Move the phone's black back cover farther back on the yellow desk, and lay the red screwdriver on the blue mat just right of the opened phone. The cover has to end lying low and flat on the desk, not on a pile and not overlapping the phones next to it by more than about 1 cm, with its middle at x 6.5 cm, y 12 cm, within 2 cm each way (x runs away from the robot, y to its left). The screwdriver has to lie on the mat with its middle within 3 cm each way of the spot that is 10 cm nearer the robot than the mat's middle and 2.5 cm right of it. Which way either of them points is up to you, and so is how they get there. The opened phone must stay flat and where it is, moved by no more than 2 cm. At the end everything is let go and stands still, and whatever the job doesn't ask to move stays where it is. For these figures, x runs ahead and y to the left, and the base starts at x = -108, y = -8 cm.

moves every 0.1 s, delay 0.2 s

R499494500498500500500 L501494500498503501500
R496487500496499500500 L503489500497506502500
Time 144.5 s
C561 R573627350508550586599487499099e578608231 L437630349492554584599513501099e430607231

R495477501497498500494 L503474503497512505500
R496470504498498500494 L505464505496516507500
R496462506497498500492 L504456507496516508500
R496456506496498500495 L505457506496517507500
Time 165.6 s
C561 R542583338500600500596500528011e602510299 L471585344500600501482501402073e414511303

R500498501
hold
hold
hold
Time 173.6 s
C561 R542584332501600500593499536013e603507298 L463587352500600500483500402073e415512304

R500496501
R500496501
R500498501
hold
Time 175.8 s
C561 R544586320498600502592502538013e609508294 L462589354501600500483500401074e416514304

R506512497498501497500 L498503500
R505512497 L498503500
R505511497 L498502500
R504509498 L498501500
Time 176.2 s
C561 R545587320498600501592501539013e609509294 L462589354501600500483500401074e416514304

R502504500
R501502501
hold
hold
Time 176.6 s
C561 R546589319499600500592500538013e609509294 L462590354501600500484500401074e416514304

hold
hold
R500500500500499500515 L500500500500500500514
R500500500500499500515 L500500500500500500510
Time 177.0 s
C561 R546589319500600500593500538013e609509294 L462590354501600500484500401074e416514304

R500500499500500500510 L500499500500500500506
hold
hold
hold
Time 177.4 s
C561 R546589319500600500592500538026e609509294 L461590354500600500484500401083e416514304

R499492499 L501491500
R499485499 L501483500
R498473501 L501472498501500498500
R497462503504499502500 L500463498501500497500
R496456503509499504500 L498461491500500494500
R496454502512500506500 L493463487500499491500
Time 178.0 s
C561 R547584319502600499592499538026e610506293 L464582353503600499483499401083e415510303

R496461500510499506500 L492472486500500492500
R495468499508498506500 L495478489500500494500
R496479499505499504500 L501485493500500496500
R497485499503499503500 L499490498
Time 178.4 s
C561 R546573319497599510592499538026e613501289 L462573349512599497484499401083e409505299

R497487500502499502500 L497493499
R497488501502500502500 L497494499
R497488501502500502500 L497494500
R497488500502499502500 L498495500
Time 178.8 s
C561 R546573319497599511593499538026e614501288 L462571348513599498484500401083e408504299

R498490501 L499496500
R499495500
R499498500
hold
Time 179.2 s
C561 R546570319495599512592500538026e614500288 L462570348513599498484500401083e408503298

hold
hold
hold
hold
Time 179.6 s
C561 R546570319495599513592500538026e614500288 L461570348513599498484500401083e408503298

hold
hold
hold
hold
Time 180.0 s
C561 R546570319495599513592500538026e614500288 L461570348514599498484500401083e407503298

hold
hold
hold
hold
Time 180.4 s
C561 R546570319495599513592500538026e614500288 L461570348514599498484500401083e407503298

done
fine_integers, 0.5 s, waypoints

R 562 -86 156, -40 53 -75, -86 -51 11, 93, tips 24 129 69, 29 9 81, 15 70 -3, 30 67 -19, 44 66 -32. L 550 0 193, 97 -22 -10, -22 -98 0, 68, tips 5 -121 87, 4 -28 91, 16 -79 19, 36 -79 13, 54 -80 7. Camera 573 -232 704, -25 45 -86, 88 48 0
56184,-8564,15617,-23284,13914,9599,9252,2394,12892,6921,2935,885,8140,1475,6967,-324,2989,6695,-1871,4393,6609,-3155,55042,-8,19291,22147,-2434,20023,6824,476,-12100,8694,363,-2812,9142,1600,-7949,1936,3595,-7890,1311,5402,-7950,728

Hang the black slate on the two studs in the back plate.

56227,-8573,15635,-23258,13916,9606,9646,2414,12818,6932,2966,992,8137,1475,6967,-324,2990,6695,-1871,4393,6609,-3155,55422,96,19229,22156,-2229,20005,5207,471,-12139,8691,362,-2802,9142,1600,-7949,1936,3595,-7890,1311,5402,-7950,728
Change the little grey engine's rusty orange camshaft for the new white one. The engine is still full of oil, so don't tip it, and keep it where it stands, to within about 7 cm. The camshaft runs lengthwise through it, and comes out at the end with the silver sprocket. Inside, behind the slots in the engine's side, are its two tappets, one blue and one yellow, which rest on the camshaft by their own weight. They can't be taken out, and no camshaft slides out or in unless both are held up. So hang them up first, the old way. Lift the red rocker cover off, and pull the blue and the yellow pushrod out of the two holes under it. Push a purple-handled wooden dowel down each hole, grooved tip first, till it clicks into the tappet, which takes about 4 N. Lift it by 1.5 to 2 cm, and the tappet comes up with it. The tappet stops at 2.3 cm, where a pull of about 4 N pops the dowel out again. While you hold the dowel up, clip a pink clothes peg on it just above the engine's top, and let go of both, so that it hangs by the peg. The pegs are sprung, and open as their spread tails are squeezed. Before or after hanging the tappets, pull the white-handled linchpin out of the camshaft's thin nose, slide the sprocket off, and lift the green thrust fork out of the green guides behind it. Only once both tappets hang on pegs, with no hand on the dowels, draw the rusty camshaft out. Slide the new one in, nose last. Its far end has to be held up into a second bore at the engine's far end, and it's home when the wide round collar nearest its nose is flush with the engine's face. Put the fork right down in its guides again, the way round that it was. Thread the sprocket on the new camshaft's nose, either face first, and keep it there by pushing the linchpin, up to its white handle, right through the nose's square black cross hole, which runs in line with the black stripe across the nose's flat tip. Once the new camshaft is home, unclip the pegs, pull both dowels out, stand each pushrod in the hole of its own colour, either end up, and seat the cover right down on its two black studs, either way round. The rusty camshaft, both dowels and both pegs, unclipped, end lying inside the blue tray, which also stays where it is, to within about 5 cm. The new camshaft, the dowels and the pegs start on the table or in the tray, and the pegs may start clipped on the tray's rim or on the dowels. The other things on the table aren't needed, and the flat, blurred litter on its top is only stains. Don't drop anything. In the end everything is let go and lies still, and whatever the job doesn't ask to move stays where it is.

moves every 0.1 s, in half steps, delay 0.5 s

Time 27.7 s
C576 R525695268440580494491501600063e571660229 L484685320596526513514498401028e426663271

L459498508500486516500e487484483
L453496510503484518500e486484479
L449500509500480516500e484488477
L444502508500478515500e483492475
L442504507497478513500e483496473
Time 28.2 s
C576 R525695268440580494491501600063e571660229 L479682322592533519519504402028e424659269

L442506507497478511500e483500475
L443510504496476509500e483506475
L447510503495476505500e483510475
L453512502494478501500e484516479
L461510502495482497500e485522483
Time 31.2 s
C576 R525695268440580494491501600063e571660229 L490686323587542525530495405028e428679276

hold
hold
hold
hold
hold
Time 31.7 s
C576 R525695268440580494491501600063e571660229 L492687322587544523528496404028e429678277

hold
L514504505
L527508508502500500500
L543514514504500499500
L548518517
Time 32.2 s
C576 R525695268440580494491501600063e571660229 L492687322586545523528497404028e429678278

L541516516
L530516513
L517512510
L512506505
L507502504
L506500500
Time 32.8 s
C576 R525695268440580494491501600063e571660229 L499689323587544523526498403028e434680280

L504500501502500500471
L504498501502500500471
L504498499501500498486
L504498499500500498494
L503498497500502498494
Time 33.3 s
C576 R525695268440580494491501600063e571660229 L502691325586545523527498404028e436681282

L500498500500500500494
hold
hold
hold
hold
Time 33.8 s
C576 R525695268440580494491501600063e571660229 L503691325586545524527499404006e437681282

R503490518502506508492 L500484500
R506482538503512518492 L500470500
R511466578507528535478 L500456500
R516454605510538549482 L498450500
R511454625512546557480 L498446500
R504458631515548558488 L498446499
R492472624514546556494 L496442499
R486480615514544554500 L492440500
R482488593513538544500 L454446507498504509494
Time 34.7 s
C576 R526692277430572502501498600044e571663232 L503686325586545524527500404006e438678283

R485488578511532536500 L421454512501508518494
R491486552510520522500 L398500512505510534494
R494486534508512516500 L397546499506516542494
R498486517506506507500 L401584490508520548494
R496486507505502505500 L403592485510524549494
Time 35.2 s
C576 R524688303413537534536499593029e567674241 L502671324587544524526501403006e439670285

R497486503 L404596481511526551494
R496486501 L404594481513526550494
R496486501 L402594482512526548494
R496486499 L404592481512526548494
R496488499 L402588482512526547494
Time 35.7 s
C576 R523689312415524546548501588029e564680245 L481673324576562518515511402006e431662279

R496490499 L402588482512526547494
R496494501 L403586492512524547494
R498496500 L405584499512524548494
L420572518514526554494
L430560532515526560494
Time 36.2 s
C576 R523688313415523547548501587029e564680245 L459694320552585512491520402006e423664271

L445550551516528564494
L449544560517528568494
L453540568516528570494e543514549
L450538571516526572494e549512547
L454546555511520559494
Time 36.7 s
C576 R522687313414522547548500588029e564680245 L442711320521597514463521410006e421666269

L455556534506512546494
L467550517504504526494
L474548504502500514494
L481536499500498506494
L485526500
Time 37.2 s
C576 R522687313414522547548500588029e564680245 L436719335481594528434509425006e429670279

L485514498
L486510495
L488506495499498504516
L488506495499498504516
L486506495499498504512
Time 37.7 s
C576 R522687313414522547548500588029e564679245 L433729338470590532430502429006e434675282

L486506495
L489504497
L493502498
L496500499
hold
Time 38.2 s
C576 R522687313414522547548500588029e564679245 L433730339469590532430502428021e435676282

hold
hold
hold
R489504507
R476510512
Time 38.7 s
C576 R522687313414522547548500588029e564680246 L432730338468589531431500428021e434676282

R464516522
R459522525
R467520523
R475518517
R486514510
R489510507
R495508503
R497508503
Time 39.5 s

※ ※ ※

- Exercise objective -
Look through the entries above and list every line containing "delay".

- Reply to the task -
moves every 0.1 s, delay 0.2 s
moves every 0.1 s, in half steps, delay 0.5 s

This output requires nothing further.